The whistleblower says the door plug had to be removed for maintenance because the fuselage arrived from Spirit's Kansas factory with damaged and improperly installed rivets.
That's not unusual, according to the whistleblower. They say Boeing has discovered "a hideously high and very alarming number" of defects after the fuselages were delivered to its factory in Washington.
The whistleblower also describes major communication problems between mechanics from Spirit and Boeing. The whistleblower, who appears to have access to Boeing's internal records, wrote that the door plugs "were not installed when Boeing delivered the plane, our own records reflect this."
Quality control problems at the two companies come as no surprise to longtime industry analyst Richard Aboulafia, because Boeing has been aggressively pushing its suppliers to cut costs for years.

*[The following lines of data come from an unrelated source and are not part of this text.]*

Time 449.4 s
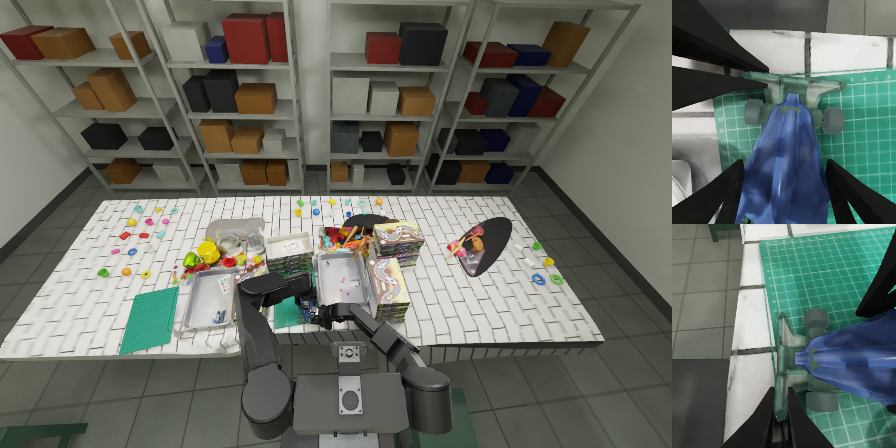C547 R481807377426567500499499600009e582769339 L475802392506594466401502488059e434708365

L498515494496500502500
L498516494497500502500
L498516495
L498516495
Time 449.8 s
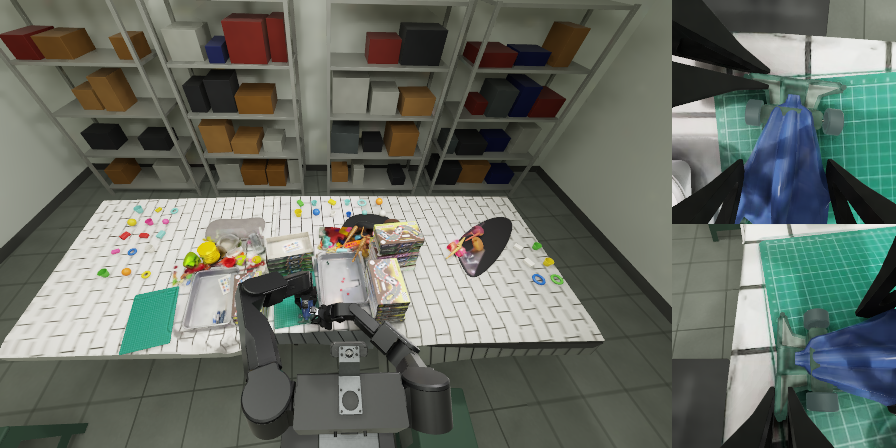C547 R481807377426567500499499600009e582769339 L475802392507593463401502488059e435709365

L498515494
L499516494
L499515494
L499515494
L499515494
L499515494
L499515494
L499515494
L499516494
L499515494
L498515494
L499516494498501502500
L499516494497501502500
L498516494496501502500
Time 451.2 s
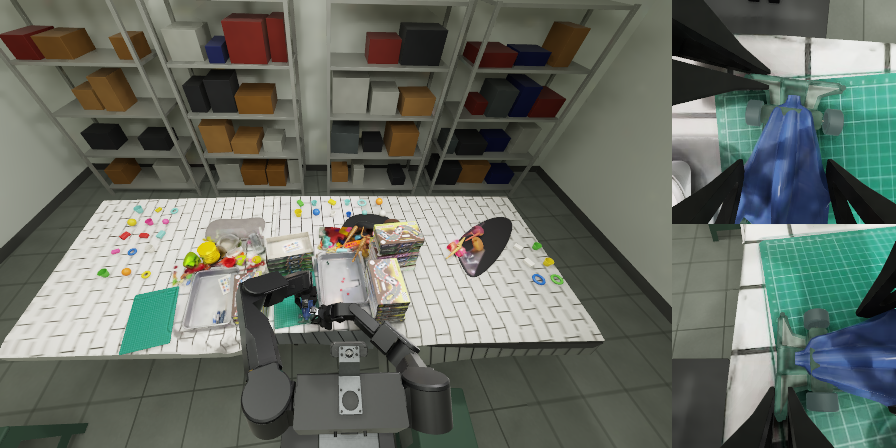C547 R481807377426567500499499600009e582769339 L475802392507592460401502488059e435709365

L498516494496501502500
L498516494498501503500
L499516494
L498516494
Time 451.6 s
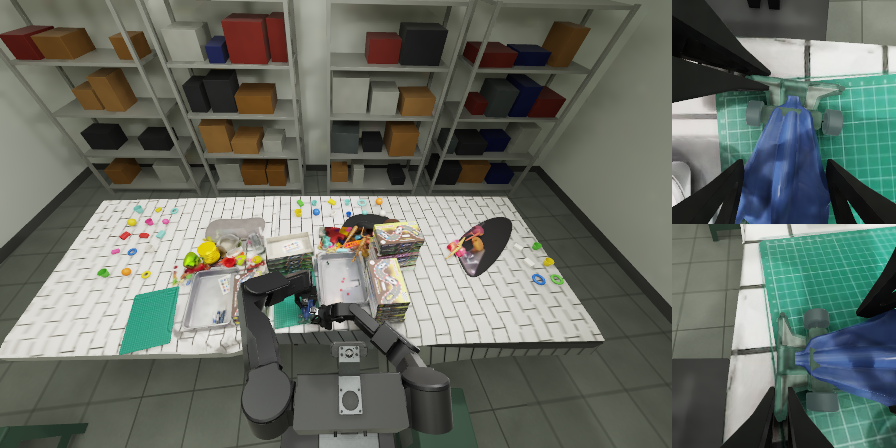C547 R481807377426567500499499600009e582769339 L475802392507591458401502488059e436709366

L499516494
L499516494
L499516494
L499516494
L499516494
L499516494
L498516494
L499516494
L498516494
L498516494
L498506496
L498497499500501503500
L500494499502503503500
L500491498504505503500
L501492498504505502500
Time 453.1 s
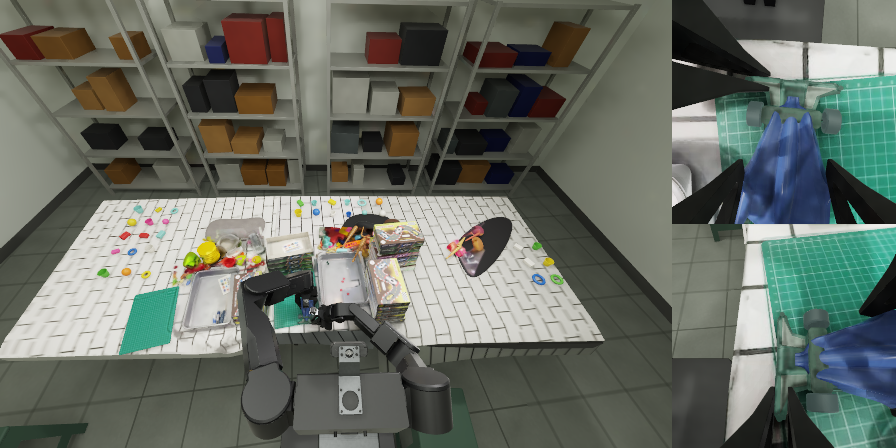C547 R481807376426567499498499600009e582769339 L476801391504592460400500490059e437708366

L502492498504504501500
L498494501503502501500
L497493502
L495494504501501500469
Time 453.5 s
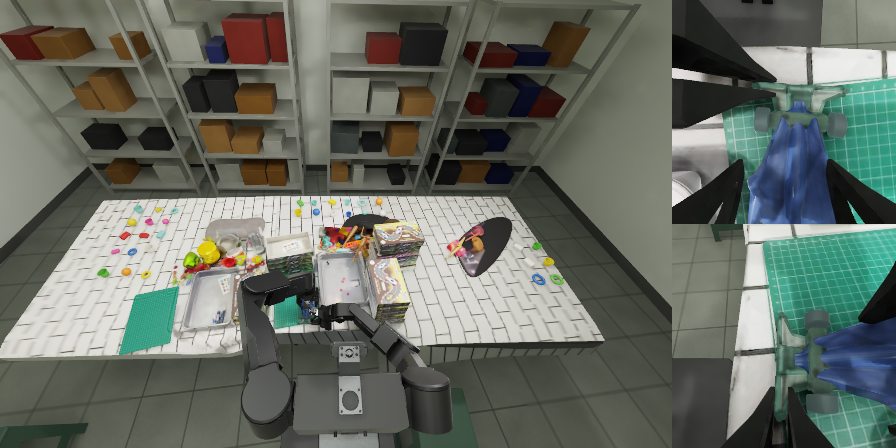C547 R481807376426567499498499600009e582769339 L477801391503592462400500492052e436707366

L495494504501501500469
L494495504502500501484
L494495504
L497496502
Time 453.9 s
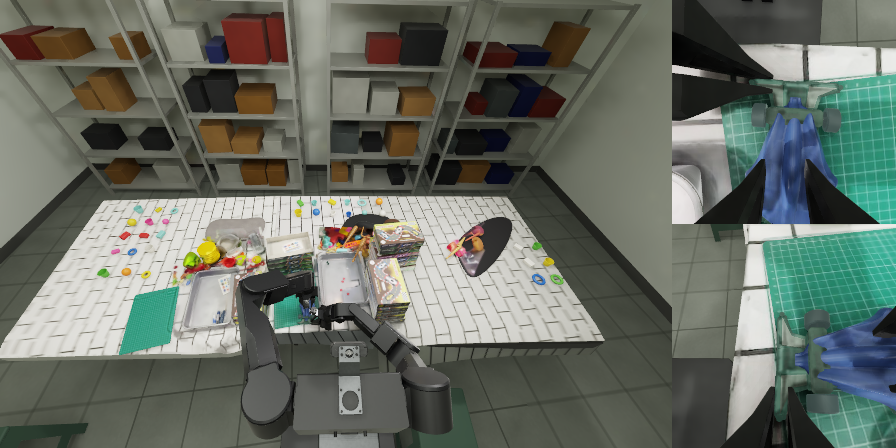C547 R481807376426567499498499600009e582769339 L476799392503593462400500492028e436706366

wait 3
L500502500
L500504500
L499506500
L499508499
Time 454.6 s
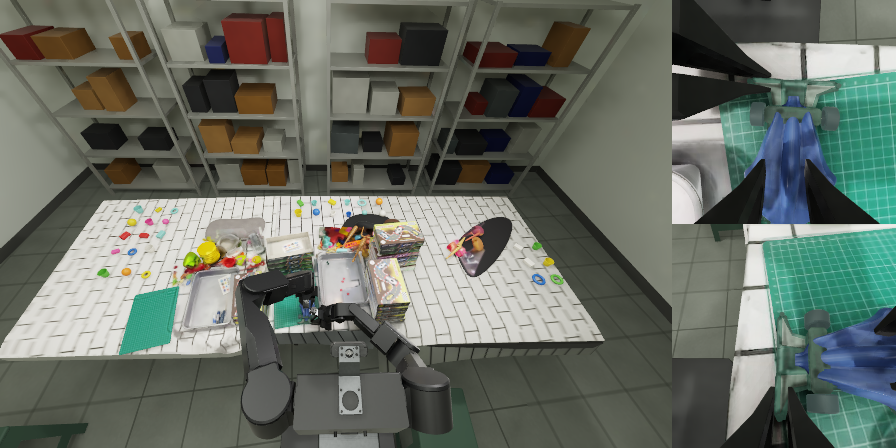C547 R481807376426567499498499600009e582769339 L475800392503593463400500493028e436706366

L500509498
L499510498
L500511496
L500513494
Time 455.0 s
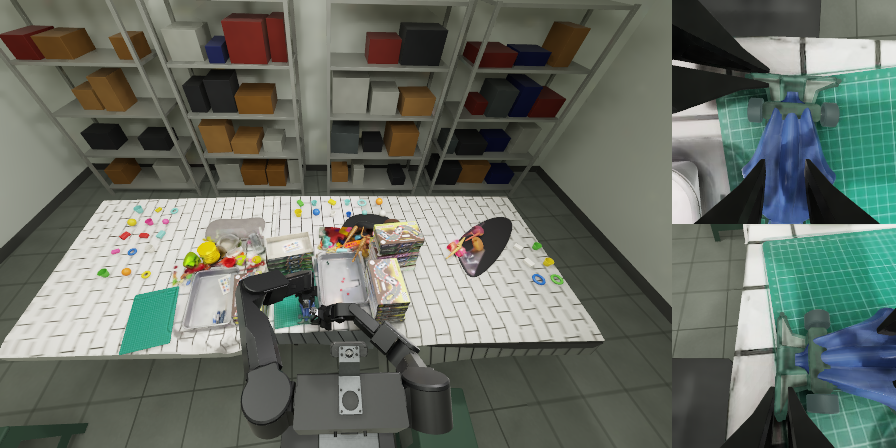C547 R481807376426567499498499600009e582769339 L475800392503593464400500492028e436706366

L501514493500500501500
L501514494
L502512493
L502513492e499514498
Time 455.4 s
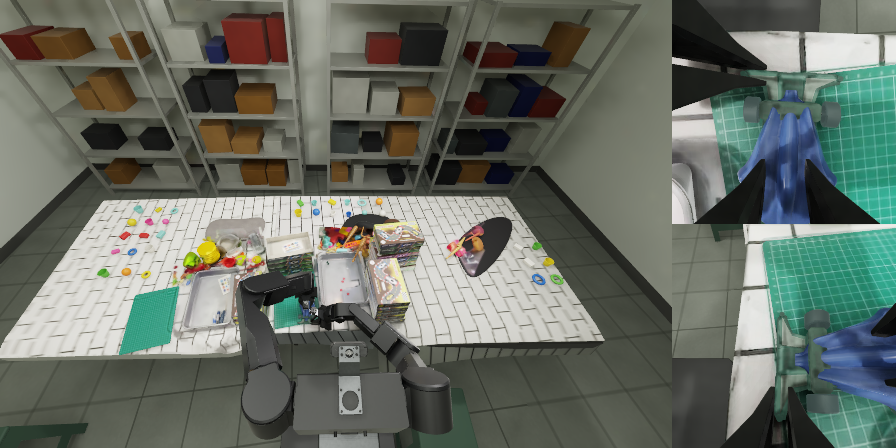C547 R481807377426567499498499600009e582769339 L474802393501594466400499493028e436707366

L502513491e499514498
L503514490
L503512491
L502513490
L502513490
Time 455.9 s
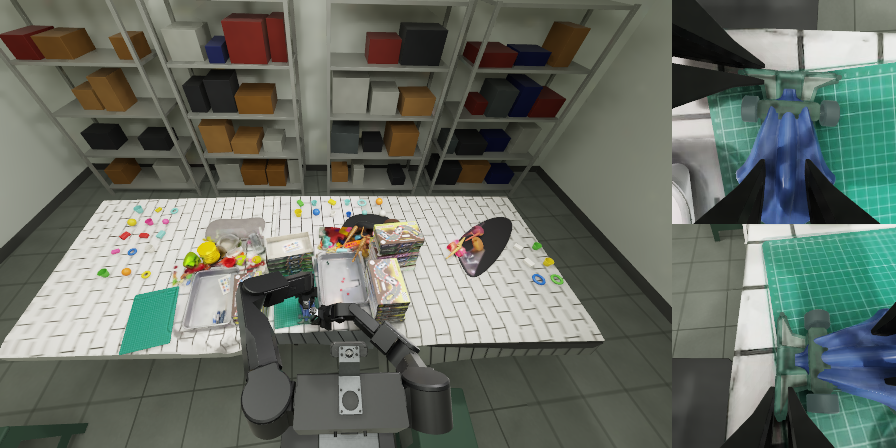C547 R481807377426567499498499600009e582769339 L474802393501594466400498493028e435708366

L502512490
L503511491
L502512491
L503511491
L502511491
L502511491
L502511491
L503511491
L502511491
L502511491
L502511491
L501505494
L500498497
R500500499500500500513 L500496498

"You had the people at the top focused on numbers, money," said Aboulafia, the managing director at AeroDynamic Advisory. "Basically, everyone was subject to rigorous cost cuts without an awareness of what this would do to technical execution."
The company that's now Spirit AeroSystems used to be part of Boeing, until it was sold off in 2005. Boeing leaders now concede that they may have outsourced too many parts of the manufacturing chain.
"Did it go too far? Yeah, probably did. Now it's here and now, and now I've got to deal with it," Boeing CEO Dave Calhoun said in an interview with CNBC last week. "And yes, the subject of how we interact with all of our suppliers at large, that will be a subject that we will be working out for quite a long time."
An example of that came on Sunday, when Boeing announced the latest production problems with the fuselages of some 737 jets.
That wasn't all Stan Deal, the head of Boeing's commercial airplanes division, announced.
"We recently instructed a major supplier to hold shipments until all jobs have been completed to specification," Deal wrote in a letter to Boeing employees. He said the delay in shipment would affect the company's production schedule, but would also help improve overall quality.
"This is what we mean when we say that we will go slow to get it right," Deal said.